Leçon de géopolitique : Georges W. Bush et Tony Blair seront-ils les premiers occidentaux à être traduits devant la Cour Pénale Internationale (CPI) ?

La Cour Pénale Internationale parviendra-t-elle un jour à poursuivre et à juger des suspects occidentaux soupçonnés d’avoir commis des « crimes graves » ? En tous cas, de plus en plus de voix s’élèvent pour dénoncer d’autres forfaits portant atteinte à l’humanité à travers le monde. Et pour justifier sa supposée impartialité comme toute juridiction, la CPI devra à un moment ou à un autre passer outre les considérations géostratégiques et géopolitiques. Récemment, l’étau s’est resserré davantage autour de Georges W. Bush et de Tony Blair par rapport aux crimes commis en Irak et en Afghanistan à partir de 2003.

Deux rapports les épinglent, celui de Feinstein paru aux Etats-Unis il y a un peu plus d’un an et un autre, Chilcot, publié au Royaume-Uni plus récent. Tous deux accusent les administrations Bush et Blair en Irak ou en Afghanistan au cours d’interventions militaires discutables dans leurs fondements ou dans leurs déroulements. La CPI devra enquêter…

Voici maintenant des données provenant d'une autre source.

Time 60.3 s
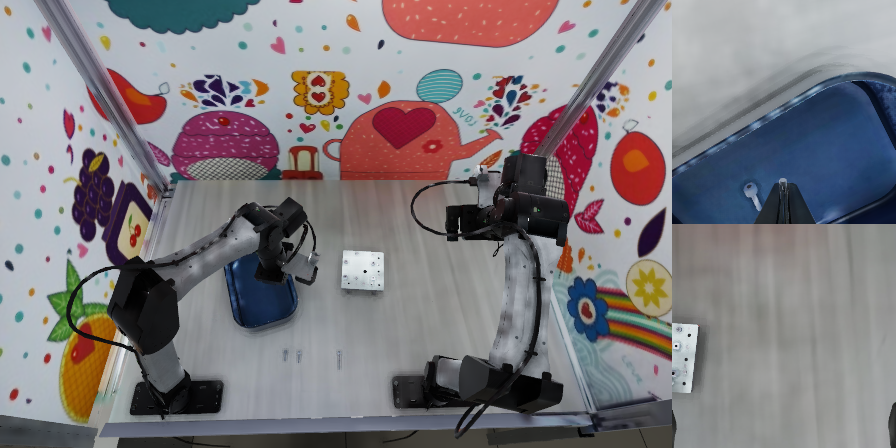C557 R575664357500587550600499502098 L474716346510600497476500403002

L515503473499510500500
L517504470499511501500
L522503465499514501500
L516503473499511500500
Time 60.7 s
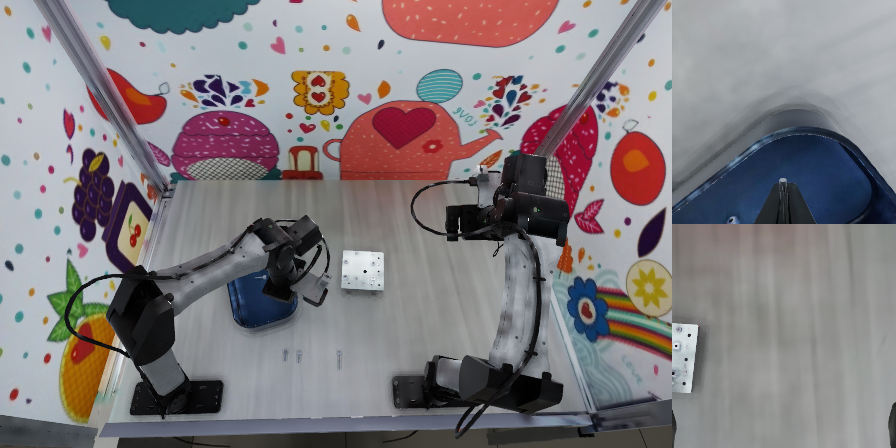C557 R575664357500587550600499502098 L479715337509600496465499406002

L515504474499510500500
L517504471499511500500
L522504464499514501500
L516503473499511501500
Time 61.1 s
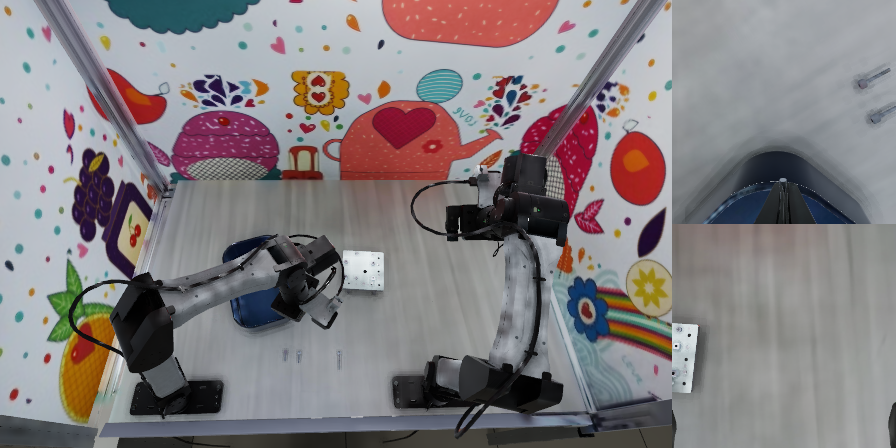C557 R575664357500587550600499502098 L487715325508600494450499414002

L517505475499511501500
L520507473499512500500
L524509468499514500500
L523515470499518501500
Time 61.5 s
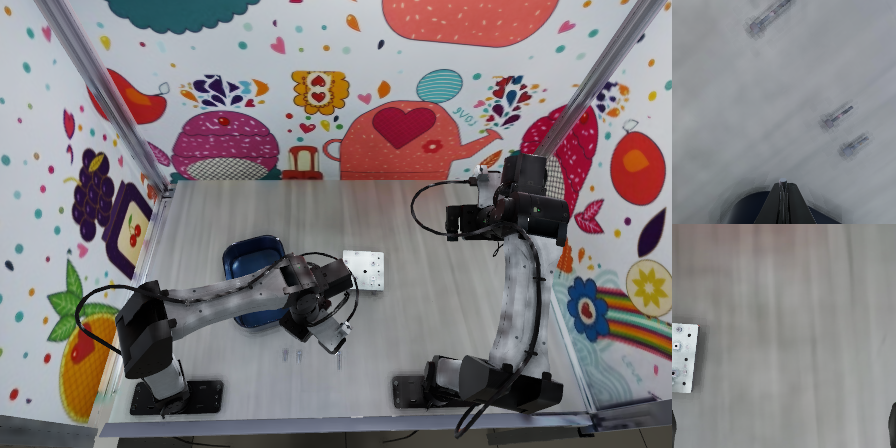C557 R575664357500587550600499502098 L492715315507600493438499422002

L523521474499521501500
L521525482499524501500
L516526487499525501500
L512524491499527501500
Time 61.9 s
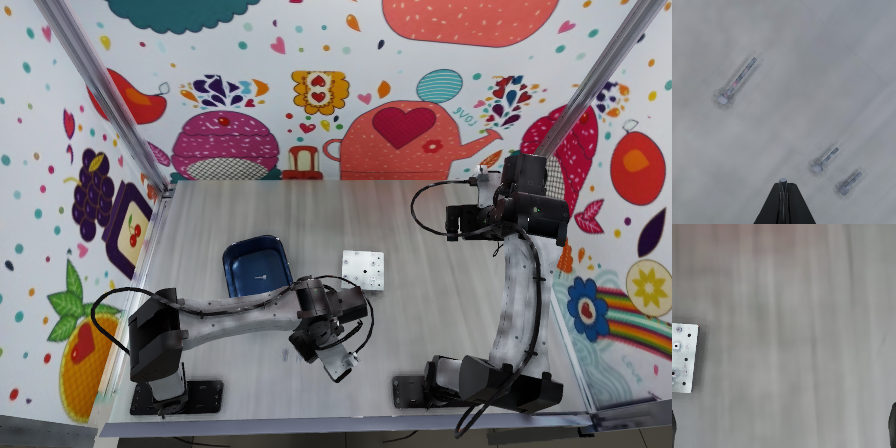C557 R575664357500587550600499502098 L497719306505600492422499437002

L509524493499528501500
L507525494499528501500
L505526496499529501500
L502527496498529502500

Trois éléments doivent permettre à la Cour de prouver qu’elle n’est pas créée uniquement pour juger les faibles en assurant l’impunité face aux plus puissants. Tout d’abord, le statut de Rome instituant la CPI stipule l’imprescriptibilité des faits commis. Ensuite, rappelons qu’elle peut enquêter et poursuivre les responsables de crimes de génocide, crimes contre l’humanité ou crimes de guerre dès lors qu’ils sont commis sur le territoire d’Etats parties ou lorsque les personnes accusées sont des ressortissants d’Etats parties à son statut. Chose tout à fait possible puisque si l’Irak ne reconnaît pas la compétence de la CPI, les crimes imputables aux forces britanniques pourraient relever de la Cour car le Royaume-Uni est bien un Etat partie au statut de Rome.

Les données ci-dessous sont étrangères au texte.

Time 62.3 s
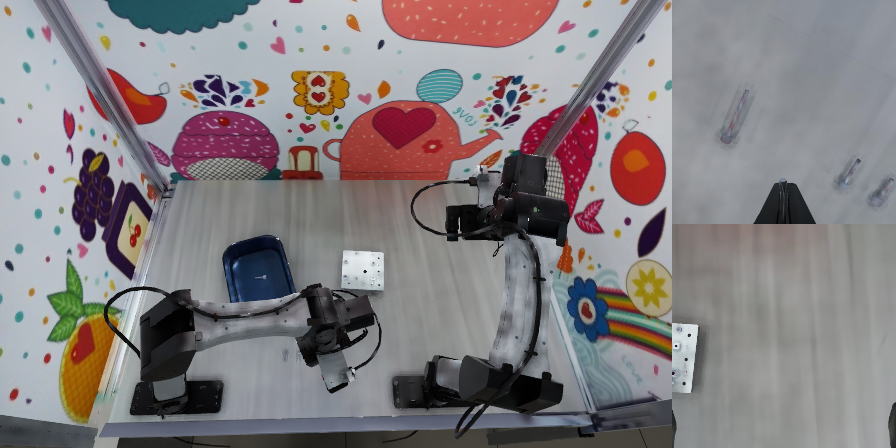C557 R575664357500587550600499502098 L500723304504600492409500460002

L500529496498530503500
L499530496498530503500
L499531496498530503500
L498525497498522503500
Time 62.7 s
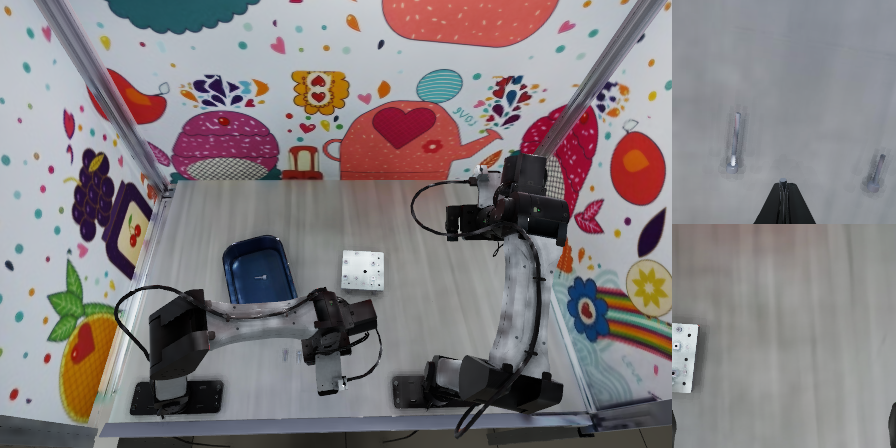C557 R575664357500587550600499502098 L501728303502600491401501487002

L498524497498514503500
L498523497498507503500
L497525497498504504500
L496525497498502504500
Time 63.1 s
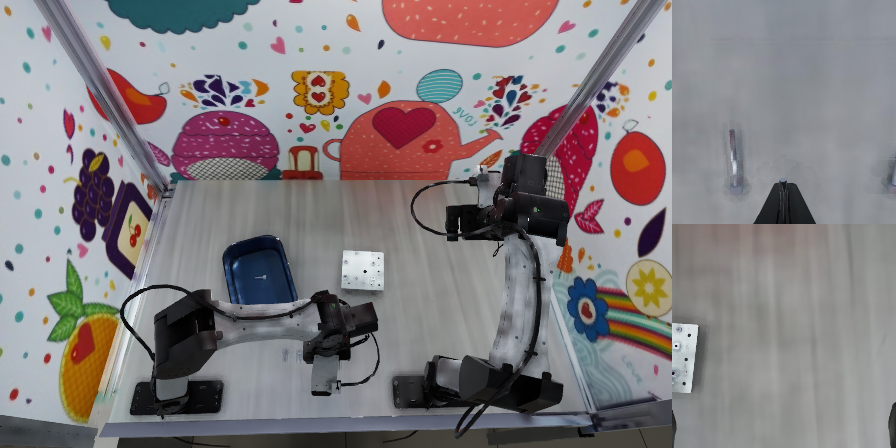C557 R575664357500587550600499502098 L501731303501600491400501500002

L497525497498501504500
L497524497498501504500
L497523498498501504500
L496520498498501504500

Enfin, n’oublions pas que la Cour peut s’autosaisir d’une affaire qu’elle juge en avoir les compétences. Plusieurs fois ce fut le cas, en Côte d’Ivoire, en Guinée ou encore au Kenya. Alors pourquoi ne s’autosaisit-elle pas pour connaitre la réalité des graves crimes commis en Irak et en Afghanistan et poursuivre Bush et Blair ? Les rapports Chilcot et Feinstein pourtant rédigés par un comité d’experts indépendants, anglais et américains, ne pourraient avoir aucun intérêt à travestir la vérité. Et d’ailleurs, c’est cela même le rôle de toute juridiction, qu’elle soit civile ou pénale, nationale ou internationale : de séparer le vrai du faux et de dire le droit en faisant foi de la vérité. La CPI joue là une phase cruciale de son existence. En ignorant les crimes commis par les administrations Bush et Blair, elle passerait pour une cour de paille créée pour juger uniquement les pauvres africains. Dans le cas contraire, en prenant en charge ces dossiers, elle aura accompli son devoir. D’autres dossiers brûlants doivent attirer son attention dont la tragique guerre de Syrie.